Merci Leo ! Il était fabuleux ce parc…
Paysages vraiment magnifiques, mais qui se méritent car il faut souffrir pour les admirer! Nous imaginons le plaisir intense qui vous habite lors de telles escapades si extraordinaires. Vous êtes de vrais aventuriers. D’ailleurs, nous constatons que vous avez maintenant la ligne de grands sportifs. Vous semblez si sveltes et si minces sur les photos!!! Gros bisous de nous deux.
(Je suis en apnée sévère sur certaines photos mais chut! Ne le dites à personne :-))
Yes ! Vous voilà devenu de vrais survivalistes.
Vous avalez les kilomètres et tels les animaux sauvages de la région, profitez des habitacles naturels offerts pour vous reposer. C’est quand qu’on s’occupe du daim et qu’on lui propose un barbecue entre potes de France télévision ?
Votre retour sur Poitiers approche : vous reviendrez plus soudés, plus riches avec ces journées vécues, ces paysages et gens rencontrés … Et plus en forme car ce voyage vous a fait perdre de nombreux kilos.
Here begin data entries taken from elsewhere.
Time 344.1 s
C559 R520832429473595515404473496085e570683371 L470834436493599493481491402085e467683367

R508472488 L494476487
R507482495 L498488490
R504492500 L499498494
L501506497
Vous êtes beaux et soulagés de quelques pièces
Ouais, vivement qu’on fête ça avec vous à coup de Sainte Maure et de Muscadet !!! À très bientôt les amis, on va se goupiller un petit we ensemble dac ? Biz
C’est à couper le souffle, vos photos sont géniales, merci d’avoir partagé cette journée « rose », je n’ait pas trouvé le daim… mais 4 américains que j’embrasse très fort.
Il est en plein centre ma Béa, on parle bien de la photo au dessus de la légende, hein ? Pas de méprise !
Bisous
les pétroglyphes non datées c’est scandaleux, j’aurais rouspété à votre place.
Matthieu a illico cassé la gueule du 1er Ranger venu, tu penses bien, nerveux comme il est
Et pour pas que ça se reproduise – parce que bon, quand même, j’aime pas trop cogner sur des uniformes – je me suis empressé de dater l’ensemble dans un petit coin. Vu l’empoignade dépeinte, j’ai opté pour 1515.